Художник, согласно доктрине дзэн, в своих произведениях передает истину. Но истина – по дзэн – это Будда. И если Будда вездесущ, то он находится всюду: и в сердце человека, и в каждом уголке природы. Чтобы отразить реальность, учат наставники дзэн, художнику нужно прочувствовать дух жизни, слиться с окружающими его вещами. Художник должен не копировать вещи, а выражать свой внутренний мир, свое видение действительности и каждого отдельного ее элемента – животного, дерева, – цветка, тростинки, травинки и т.д. Японские художники, придерживающиеся доктрины дзэн, прежде чем сделать первый штрих кистью, вводят себя в состояние, которое дает им возможность пережить единение с природой. Классический буддизм такое состояние именует просветлением. Японцы считают, что в подобных случаях достаточно войти в состояние самадхи.

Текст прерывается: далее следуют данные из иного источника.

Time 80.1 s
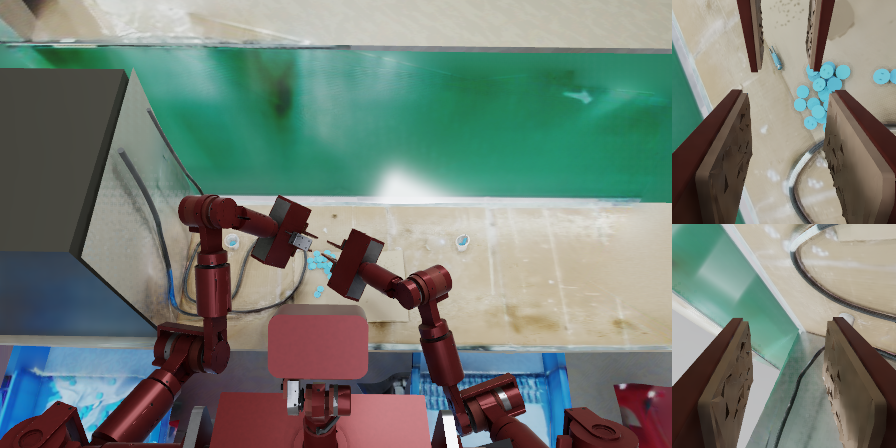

Погрузившись в самадхи, художник начинает ощущать в самом себе все нюансы движения природы: порывы ветра бьют его в грудь, раскрывающиеся бутоны цветов нежно трогают его сердце, шум моря порождает вибрацию тела. Отвлекаясь от собственного «я», художник сливается с природой, как бы воплощаясь в бамбук, веточку, травинку… Считается, что только таким способом он постигает душу вещей. Если стебель бамбука наклоняется под порывом ветра, ветка дерева гнется под весом снега, а травинка сгибается к земле под тяжестью росы, то все это должно пройти через сердце художника. Только в этом случае, утверждают японцы, возможно творение шедевра, только так можно передать дух движения жизни.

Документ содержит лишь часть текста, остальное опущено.